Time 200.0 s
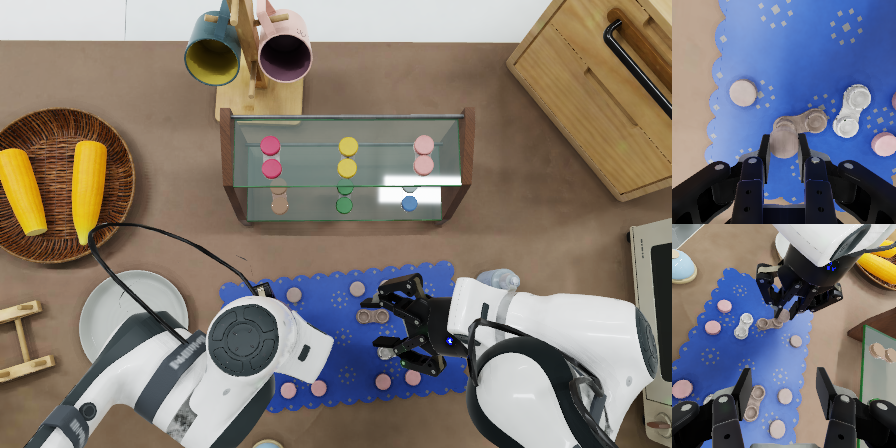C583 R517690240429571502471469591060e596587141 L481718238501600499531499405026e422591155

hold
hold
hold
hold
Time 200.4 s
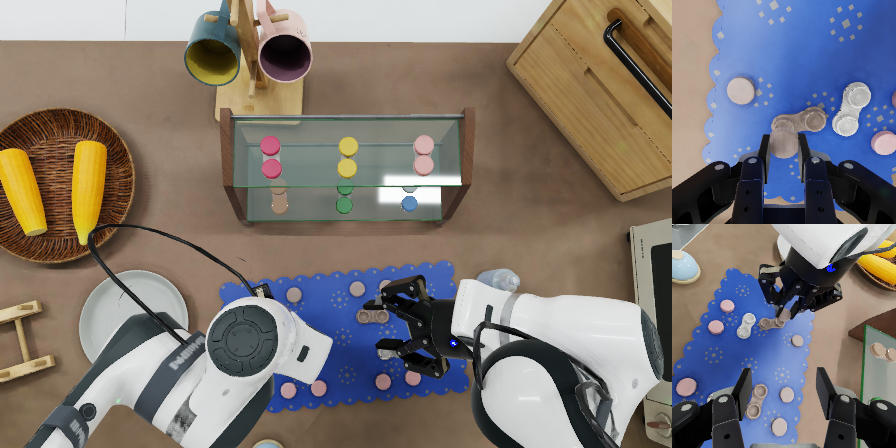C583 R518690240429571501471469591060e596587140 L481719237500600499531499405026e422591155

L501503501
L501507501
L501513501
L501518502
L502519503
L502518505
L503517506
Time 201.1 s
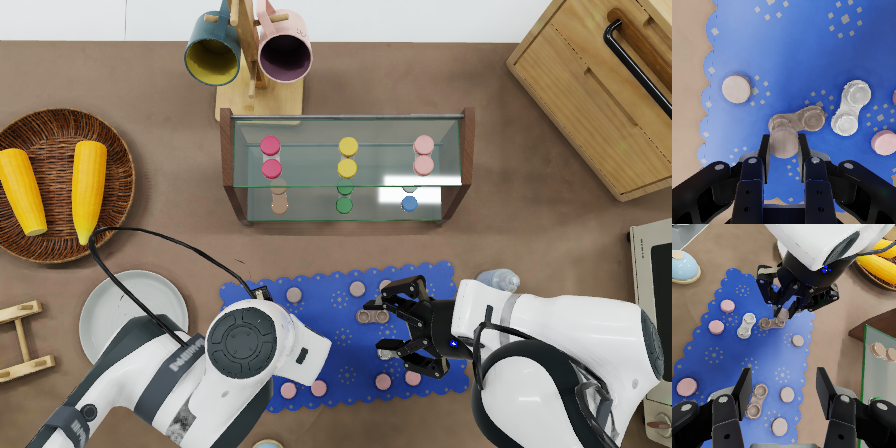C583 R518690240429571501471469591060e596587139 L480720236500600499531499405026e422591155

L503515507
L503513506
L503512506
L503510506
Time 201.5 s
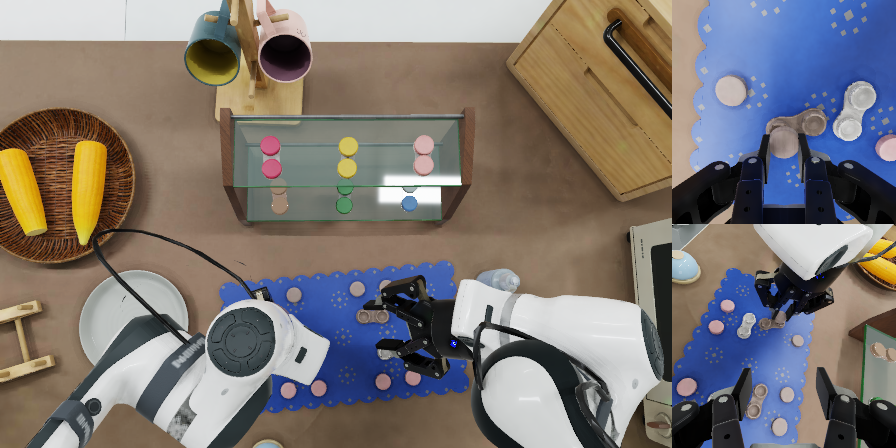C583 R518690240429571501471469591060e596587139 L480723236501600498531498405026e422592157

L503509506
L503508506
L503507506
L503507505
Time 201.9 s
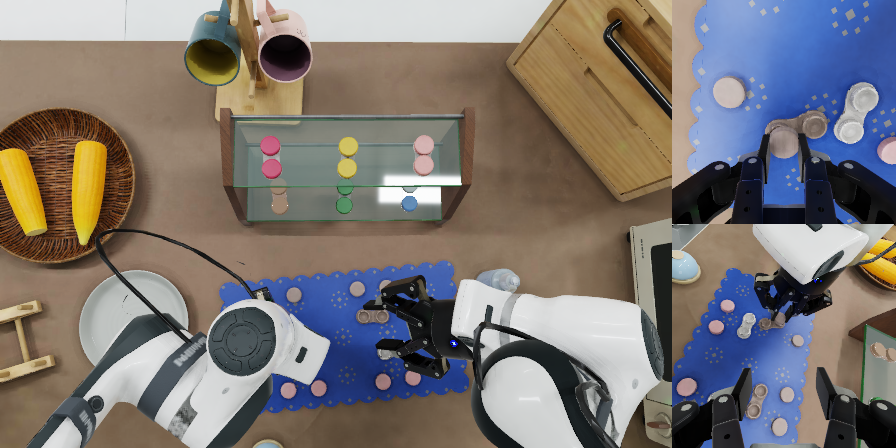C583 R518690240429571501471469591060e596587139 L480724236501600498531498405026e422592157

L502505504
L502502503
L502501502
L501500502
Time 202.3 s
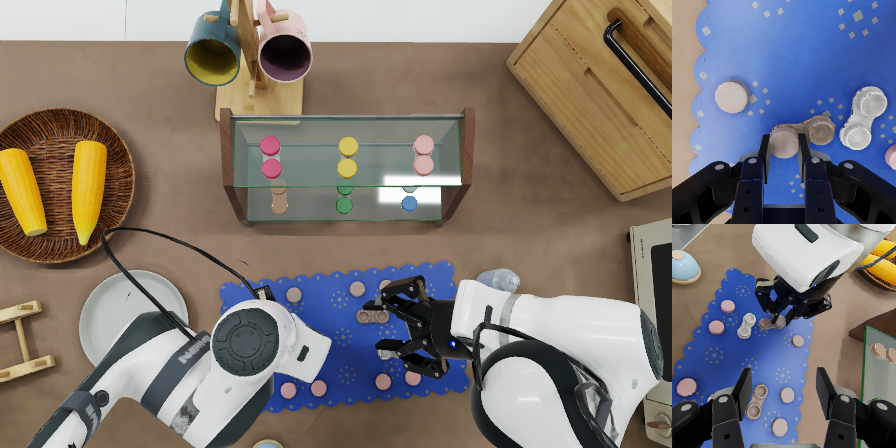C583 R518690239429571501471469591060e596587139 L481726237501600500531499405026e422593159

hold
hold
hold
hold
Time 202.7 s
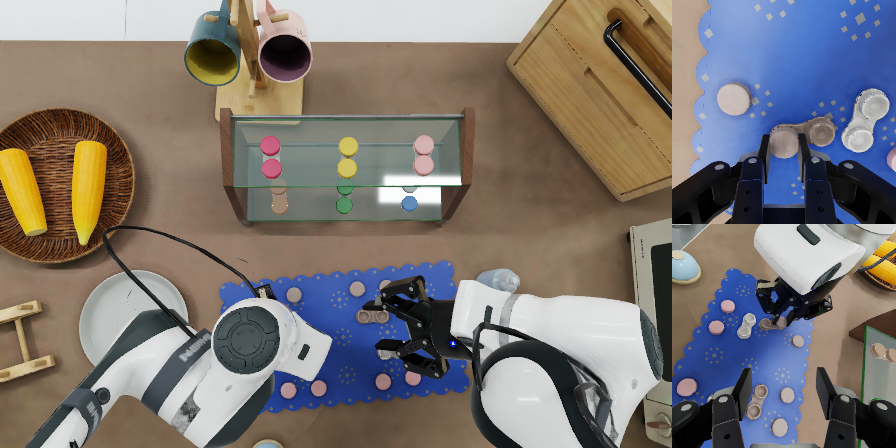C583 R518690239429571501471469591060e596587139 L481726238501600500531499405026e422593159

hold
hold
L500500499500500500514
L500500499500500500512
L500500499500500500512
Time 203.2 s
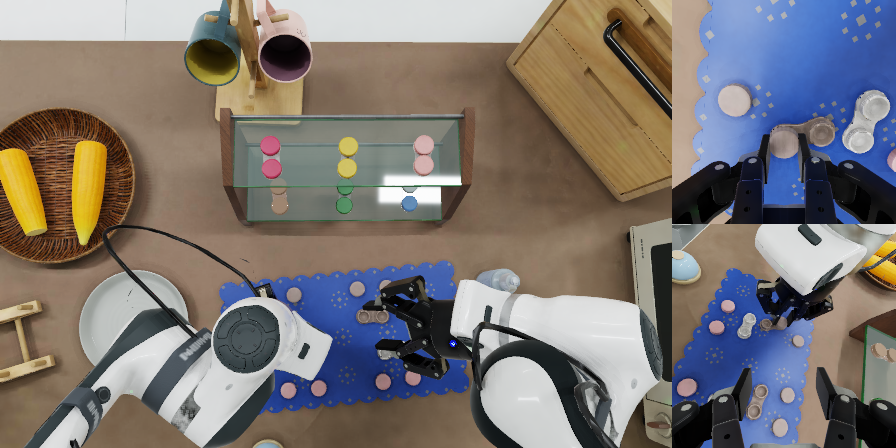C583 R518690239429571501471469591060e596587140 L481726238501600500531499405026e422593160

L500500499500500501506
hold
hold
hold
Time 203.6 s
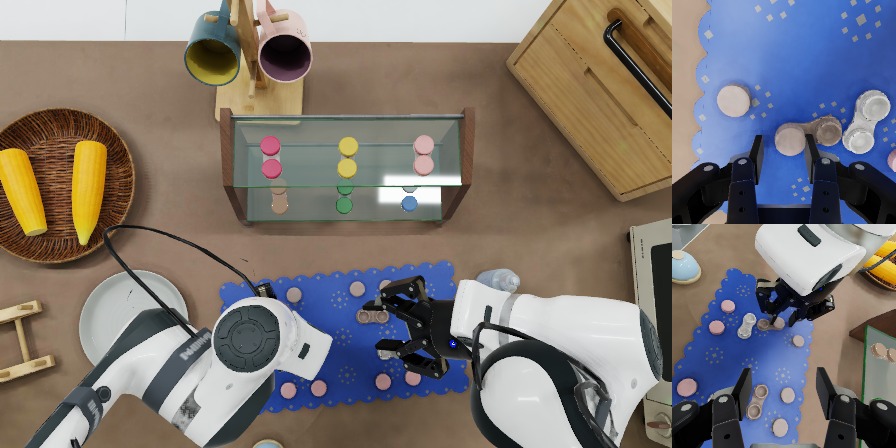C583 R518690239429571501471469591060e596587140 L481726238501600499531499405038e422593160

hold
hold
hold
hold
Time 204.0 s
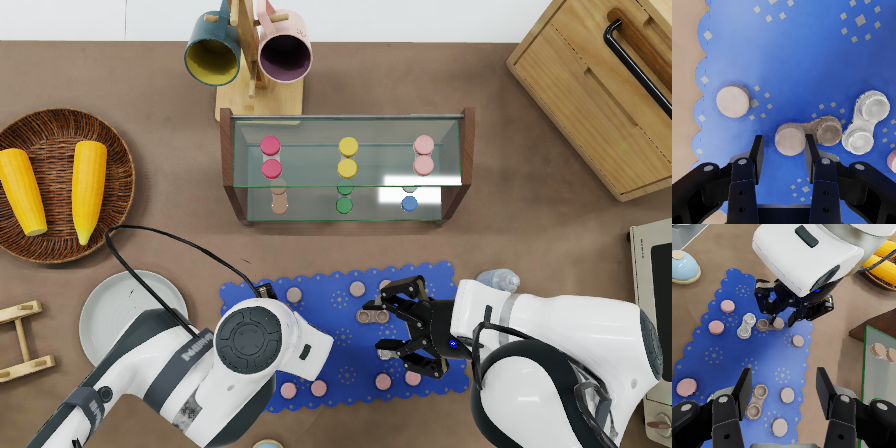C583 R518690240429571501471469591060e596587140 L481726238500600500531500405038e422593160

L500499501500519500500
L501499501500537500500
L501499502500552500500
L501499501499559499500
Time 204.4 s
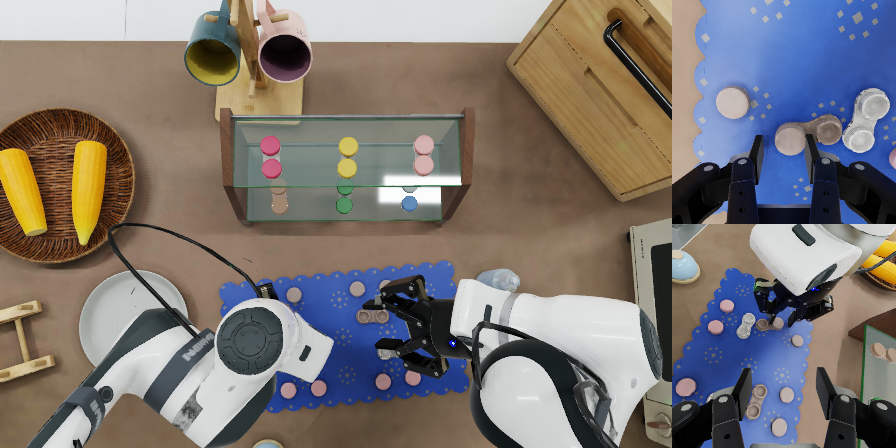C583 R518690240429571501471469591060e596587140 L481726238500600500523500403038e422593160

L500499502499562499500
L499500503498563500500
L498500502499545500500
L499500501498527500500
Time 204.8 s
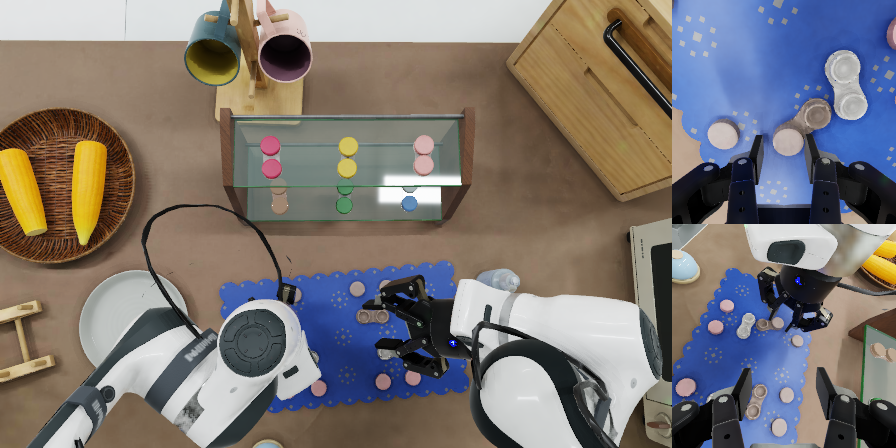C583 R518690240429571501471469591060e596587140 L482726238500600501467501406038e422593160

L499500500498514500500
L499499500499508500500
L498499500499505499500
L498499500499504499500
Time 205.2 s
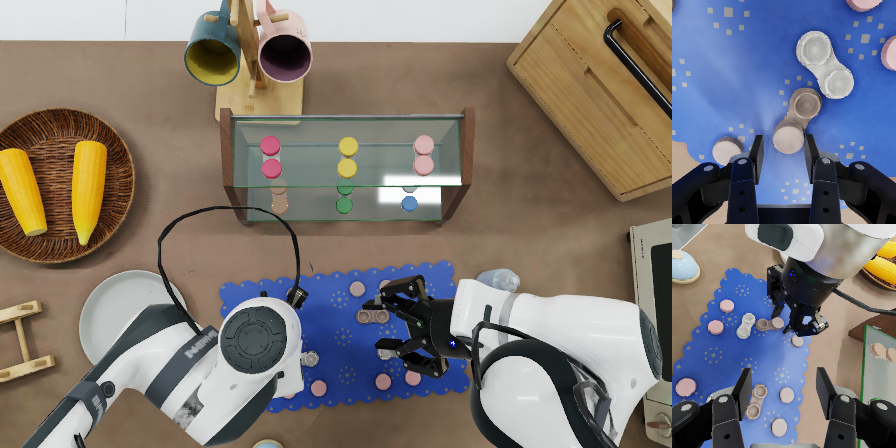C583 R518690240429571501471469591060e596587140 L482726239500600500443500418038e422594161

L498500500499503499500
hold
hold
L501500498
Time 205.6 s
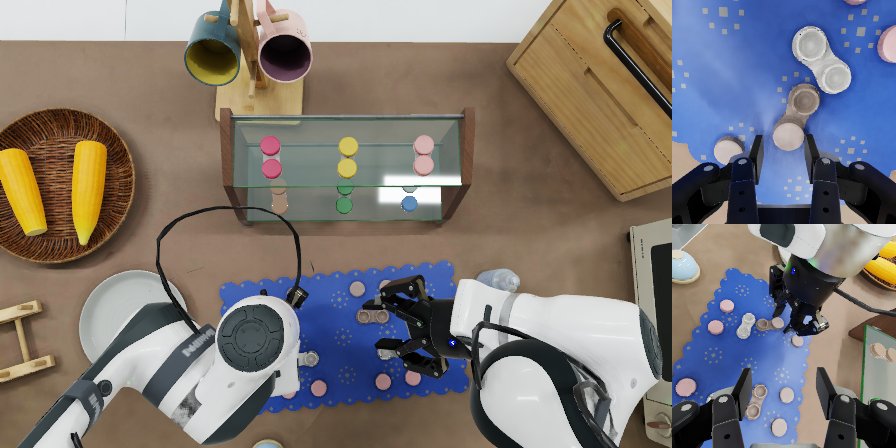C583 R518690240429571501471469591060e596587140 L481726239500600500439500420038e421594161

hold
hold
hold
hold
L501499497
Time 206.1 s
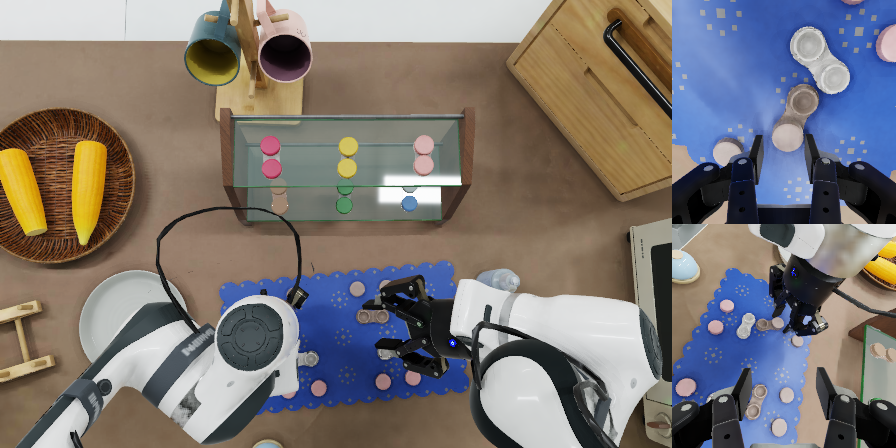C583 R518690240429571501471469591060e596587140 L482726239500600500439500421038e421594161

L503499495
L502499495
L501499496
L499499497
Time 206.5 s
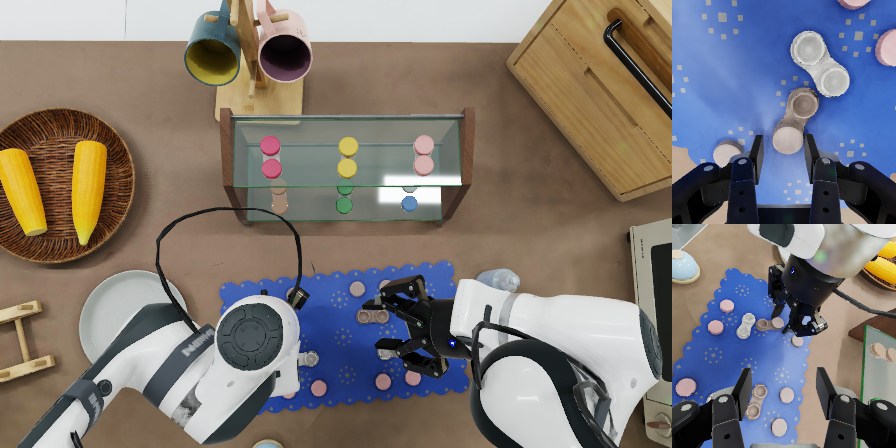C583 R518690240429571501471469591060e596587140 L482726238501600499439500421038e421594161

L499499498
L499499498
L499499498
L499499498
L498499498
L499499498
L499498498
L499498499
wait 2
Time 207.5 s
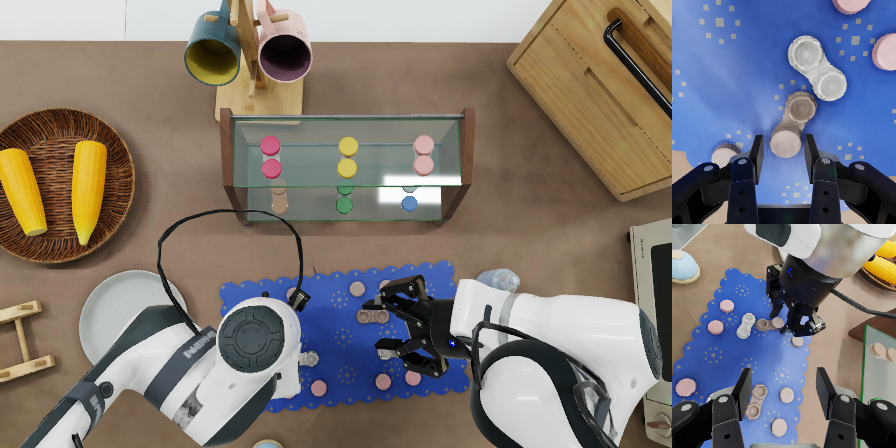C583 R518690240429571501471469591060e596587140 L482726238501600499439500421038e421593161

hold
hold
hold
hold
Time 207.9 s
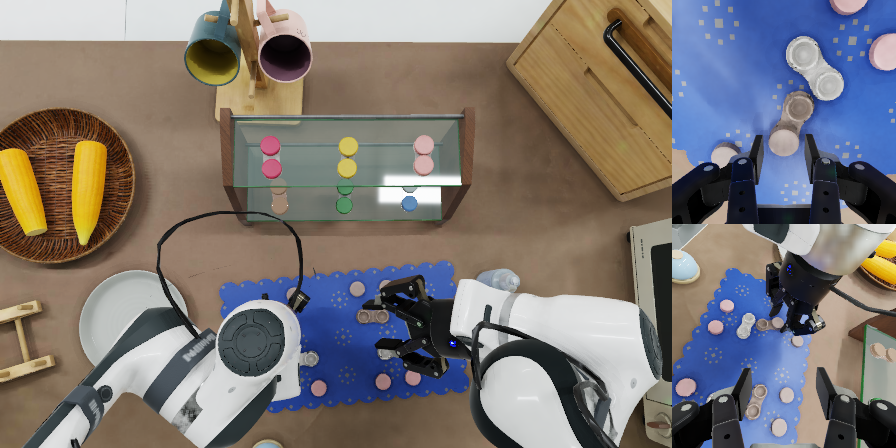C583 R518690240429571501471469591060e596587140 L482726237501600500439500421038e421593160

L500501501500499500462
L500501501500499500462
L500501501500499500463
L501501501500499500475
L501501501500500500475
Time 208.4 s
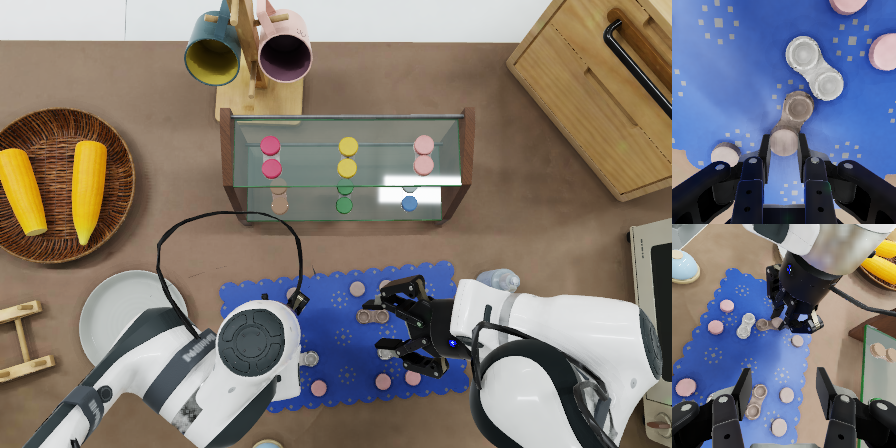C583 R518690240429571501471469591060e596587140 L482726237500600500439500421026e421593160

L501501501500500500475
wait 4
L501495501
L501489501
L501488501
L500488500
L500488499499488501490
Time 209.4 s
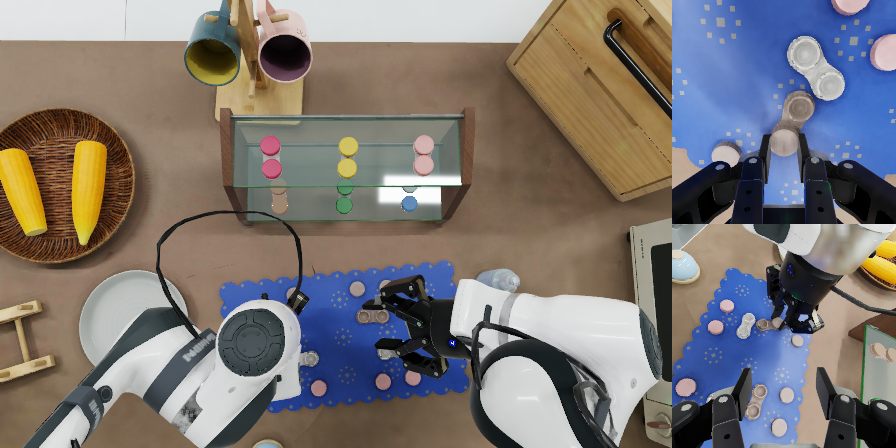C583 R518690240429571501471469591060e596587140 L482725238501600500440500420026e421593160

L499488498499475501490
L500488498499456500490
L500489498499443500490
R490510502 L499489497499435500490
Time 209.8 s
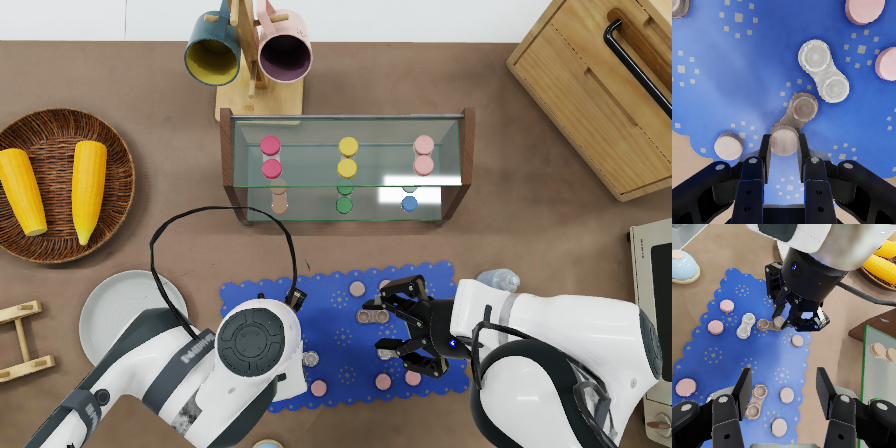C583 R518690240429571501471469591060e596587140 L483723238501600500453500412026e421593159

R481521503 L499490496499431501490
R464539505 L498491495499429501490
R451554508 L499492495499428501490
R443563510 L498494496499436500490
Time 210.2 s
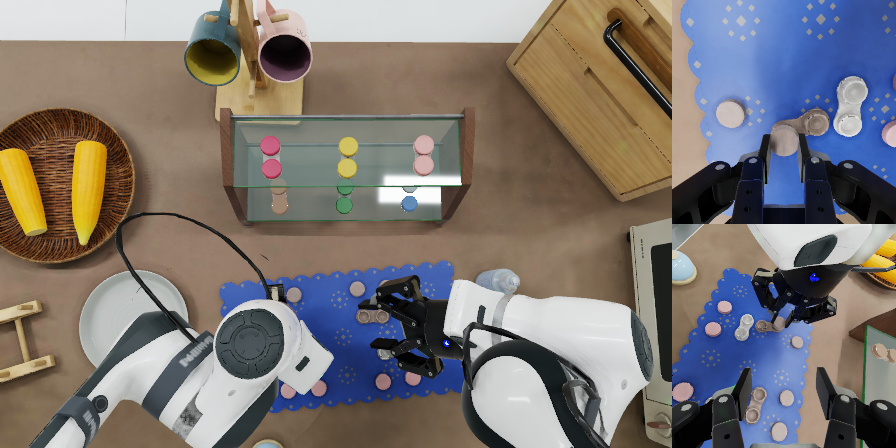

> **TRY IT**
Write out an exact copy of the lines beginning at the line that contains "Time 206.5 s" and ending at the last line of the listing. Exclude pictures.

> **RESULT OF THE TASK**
Time 206.5 s
C583 R518690240429571501471469591060e596587140 L482726238501600499439500421038e421594161

L499499498
L499499498
L499499498
L499499498
L498499498
L499499498
L499498498
L499498499
wait 2
Time 207.5 s
C583 R518690240429571501471469591060e596587140 L482726238501600499439500421038e421593161

hold
hold
hold
hold
Time 207.9 s
C583 R518690240429571501471469591060e596587140 L482726237501600500439500421038e421593160

L500501501500499500462
L500501501500499500462
L500501501500499500463
L501501501500499500475
L501501501500500500475
Time 208.4 s
C583 R518690240429571501471469591060e596587140 L482726237500600500439500421026e421593160

L501501501500500500475
wait 4
L501495501
L501489501
L501488501
L500488500
L500488499499488501490
Time 209.4 s
C583 R518690240429571501471469591060e596587140 L482725238501600500440500420026e421593160

L499488498499475501490
L500488498499456500490
L500489498499443500490
R490510502 L499489497499435500490
Time 209.8 s
C583 R518690240429571501471469591060e596587140 L483723238501600500453500412026e421593159

R481521503 L499490496499431501490
R464539505 L498491495499429501490
R451554508 L499492495499428501490
R443563510 L498494496499436500490
Time 210.2 s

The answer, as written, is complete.